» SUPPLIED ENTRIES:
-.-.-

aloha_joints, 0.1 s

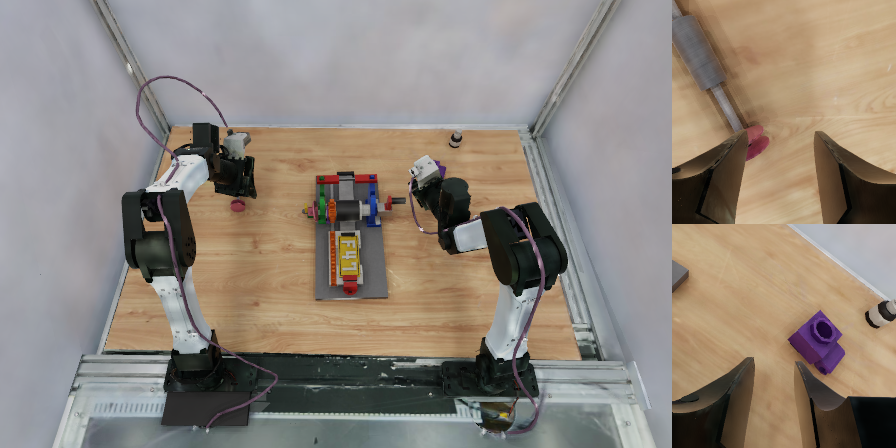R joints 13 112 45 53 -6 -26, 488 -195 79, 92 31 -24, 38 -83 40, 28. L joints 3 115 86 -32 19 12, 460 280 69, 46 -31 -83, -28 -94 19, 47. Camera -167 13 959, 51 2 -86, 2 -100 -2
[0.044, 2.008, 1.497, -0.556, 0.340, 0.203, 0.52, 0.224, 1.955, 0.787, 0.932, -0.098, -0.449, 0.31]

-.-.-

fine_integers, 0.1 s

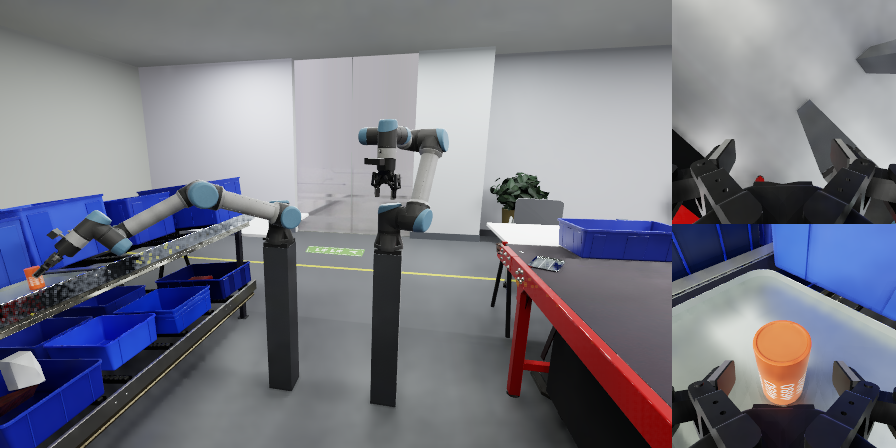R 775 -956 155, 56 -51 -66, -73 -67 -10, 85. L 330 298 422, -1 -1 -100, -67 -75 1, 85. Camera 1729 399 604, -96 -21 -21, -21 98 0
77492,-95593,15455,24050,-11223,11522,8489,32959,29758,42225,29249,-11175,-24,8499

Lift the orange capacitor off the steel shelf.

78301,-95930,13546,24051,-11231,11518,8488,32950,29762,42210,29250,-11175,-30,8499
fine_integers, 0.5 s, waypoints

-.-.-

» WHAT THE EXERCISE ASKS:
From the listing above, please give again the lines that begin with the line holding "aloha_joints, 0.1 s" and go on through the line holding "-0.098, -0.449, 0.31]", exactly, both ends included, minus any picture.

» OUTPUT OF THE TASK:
aloha_joints, 0.1 s

R joints 13 112 45 53 -6 -26, 488 -195 79, 92 31 -24, 38 -83 40, 28. L joints 3 115 86 -32 19 12, 460 280 69, 46 -31 -83, -28 -94 19, 47. Camera -167 13 959, 51 2 -86, 2 -100 -2
[0.044, 2.008, 1.497, -0.556, 0.340, 0.203, 0.52, 0.224, 1.955, 0.787, 0.932, -0.098, -0.449, 0.31]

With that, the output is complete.